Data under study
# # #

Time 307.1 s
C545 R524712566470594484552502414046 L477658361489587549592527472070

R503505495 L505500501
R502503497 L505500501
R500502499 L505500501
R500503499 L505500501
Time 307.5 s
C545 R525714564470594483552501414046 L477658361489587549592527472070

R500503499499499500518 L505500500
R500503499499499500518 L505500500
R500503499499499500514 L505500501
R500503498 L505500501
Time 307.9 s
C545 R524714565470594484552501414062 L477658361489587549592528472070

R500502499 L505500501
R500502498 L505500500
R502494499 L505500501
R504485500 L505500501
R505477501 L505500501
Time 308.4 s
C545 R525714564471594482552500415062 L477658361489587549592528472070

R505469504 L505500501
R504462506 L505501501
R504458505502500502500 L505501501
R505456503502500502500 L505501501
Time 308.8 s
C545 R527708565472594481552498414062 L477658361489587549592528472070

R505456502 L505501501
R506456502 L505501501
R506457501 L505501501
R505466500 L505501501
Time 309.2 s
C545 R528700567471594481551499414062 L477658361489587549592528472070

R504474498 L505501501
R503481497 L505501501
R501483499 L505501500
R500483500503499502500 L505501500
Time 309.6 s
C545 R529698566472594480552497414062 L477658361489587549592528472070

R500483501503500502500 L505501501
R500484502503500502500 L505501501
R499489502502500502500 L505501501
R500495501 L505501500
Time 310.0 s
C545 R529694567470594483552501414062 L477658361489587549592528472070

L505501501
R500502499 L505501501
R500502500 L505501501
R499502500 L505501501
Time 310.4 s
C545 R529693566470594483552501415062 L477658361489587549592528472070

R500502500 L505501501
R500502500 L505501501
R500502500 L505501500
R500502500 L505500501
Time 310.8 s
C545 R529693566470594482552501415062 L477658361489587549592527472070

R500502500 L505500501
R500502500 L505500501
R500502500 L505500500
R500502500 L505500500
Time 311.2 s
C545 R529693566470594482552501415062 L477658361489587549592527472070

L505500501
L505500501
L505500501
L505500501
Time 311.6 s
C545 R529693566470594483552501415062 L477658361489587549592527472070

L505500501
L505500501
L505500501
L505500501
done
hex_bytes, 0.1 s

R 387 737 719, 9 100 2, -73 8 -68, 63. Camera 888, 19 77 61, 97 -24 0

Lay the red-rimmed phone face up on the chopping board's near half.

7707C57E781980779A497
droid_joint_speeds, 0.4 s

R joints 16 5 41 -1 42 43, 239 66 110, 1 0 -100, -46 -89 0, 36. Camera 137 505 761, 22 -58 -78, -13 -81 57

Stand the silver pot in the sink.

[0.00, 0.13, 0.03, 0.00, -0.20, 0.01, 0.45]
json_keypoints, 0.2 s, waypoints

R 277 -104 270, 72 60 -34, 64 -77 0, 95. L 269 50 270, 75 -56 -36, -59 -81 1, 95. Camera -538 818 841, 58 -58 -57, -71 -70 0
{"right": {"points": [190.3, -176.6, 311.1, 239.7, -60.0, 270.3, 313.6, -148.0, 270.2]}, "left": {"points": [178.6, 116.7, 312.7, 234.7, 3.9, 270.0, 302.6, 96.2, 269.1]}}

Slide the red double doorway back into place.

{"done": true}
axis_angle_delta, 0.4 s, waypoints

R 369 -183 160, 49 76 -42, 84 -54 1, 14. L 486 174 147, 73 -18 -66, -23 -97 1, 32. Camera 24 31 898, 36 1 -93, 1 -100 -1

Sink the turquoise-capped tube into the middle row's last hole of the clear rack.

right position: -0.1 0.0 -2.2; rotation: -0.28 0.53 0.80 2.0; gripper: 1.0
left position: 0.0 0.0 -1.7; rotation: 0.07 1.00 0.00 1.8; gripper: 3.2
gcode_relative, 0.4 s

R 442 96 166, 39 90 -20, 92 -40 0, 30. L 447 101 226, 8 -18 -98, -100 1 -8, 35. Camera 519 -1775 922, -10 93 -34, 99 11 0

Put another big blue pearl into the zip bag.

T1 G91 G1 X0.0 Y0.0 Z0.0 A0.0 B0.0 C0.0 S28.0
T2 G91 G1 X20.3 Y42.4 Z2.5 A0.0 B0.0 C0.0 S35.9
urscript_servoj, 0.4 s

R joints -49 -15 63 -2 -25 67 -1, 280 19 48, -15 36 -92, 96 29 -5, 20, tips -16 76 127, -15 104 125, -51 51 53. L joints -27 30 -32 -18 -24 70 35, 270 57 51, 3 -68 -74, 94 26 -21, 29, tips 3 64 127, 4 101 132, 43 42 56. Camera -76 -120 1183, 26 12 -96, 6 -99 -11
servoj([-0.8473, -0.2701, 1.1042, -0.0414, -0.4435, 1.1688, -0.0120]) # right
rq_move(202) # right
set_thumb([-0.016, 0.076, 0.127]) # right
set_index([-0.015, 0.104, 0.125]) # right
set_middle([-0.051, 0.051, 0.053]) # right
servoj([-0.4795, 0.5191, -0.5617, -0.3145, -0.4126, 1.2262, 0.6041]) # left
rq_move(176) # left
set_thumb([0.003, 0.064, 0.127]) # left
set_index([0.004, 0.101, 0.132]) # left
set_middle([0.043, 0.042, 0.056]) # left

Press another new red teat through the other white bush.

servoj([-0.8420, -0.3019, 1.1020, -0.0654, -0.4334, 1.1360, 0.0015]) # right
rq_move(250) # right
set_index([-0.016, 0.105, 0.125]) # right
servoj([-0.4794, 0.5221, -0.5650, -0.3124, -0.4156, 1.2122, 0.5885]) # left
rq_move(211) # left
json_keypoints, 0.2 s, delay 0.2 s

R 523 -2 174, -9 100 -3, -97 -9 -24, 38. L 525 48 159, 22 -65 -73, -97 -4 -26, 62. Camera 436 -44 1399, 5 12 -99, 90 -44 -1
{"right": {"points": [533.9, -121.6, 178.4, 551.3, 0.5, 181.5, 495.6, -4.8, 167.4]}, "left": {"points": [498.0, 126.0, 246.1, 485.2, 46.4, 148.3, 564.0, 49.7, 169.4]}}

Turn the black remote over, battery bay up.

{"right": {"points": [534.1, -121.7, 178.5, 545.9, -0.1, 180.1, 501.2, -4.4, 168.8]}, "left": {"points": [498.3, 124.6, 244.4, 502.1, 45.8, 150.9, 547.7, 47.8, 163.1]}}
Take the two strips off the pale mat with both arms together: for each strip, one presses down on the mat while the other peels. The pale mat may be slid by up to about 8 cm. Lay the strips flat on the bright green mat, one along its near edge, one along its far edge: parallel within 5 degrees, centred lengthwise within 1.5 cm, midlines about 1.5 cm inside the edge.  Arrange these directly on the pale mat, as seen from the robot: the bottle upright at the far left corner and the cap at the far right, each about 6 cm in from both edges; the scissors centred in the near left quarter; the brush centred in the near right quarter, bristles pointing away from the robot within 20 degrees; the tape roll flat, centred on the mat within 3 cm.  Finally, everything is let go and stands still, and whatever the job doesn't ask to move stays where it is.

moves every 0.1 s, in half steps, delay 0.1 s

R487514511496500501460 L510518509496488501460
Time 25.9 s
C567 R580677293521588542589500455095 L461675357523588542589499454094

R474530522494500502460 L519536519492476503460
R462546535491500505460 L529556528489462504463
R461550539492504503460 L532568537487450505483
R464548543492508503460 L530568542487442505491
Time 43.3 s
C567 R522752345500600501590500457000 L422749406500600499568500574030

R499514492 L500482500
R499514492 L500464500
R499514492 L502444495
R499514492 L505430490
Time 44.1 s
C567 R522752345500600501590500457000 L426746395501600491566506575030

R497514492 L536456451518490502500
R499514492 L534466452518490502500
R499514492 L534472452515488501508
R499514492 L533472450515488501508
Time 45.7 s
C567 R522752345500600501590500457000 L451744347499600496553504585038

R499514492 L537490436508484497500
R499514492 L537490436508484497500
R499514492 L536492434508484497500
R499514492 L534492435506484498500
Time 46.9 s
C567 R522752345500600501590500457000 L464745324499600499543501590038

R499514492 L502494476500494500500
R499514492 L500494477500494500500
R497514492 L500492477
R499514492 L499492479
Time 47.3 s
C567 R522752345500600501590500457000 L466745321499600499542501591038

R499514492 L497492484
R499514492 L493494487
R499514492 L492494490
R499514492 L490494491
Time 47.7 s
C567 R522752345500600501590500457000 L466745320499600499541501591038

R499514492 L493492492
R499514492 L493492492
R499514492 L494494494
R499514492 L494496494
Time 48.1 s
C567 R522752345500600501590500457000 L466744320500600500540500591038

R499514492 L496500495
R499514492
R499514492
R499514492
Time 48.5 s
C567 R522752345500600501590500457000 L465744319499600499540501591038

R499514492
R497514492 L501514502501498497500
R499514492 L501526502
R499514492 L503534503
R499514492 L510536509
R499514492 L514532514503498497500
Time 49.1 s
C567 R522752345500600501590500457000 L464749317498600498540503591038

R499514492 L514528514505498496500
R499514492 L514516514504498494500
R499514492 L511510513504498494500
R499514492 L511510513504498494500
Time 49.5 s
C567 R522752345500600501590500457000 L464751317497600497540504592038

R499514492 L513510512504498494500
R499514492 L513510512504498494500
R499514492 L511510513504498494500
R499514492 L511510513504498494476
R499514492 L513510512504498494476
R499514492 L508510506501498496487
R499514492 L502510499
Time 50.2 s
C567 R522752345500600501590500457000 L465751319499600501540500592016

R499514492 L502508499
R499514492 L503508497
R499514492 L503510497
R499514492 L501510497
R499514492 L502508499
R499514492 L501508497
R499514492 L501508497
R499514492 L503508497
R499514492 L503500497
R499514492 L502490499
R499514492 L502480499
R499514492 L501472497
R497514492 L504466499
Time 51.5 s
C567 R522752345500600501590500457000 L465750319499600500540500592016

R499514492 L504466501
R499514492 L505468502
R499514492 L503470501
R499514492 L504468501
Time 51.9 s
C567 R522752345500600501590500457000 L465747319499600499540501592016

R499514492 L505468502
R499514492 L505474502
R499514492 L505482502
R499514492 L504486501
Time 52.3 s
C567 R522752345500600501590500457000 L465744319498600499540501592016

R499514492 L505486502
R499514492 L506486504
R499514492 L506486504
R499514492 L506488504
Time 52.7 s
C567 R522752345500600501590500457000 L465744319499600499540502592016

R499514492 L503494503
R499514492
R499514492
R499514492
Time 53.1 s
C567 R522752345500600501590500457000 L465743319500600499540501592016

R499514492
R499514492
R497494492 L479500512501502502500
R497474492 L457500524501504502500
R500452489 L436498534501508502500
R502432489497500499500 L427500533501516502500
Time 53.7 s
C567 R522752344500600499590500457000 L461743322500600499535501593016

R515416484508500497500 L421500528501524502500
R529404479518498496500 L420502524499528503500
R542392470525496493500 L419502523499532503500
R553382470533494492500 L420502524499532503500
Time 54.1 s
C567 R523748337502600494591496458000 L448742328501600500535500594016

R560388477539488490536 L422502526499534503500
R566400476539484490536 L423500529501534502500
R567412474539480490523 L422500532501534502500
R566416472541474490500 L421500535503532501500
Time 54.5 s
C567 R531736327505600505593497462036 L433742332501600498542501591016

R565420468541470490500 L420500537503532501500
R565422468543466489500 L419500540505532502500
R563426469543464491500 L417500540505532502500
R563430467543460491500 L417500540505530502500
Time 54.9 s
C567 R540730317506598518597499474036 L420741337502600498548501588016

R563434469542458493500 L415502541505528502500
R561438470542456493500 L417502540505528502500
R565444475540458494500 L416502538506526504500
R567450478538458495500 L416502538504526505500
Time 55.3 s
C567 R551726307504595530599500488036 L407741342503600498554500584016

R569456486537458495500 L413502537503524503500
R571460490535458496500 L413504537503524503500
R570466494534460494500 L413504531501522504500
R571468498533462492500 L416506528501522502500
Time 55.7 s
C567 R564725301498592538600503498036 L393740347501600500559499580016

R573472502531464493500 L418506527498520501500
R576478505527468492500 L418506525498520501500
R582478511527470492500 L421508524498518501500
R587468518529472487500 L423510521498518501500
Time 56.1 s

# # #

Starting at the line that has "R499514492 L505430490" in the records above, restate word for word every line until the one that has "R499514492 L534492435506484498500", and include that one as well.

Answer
R499514492 L505430490
Time 44.1 s
C567 R522752345500600501590500457000 L426746395501600491566506575030

R497514492 L536456451518490502500
R499514492 L534466452518490502500
R499514492 L534472452515488501508
R499514492 L533472450515488501508
Time 45.7 s
C567 R522752345500600501590500457000 L451744347499600496553504585038

R499514492 L537490436508484497500
R499514492 L537490436508484497500
R499514492 L536492434508484497500
R499514492 L534492435506484498500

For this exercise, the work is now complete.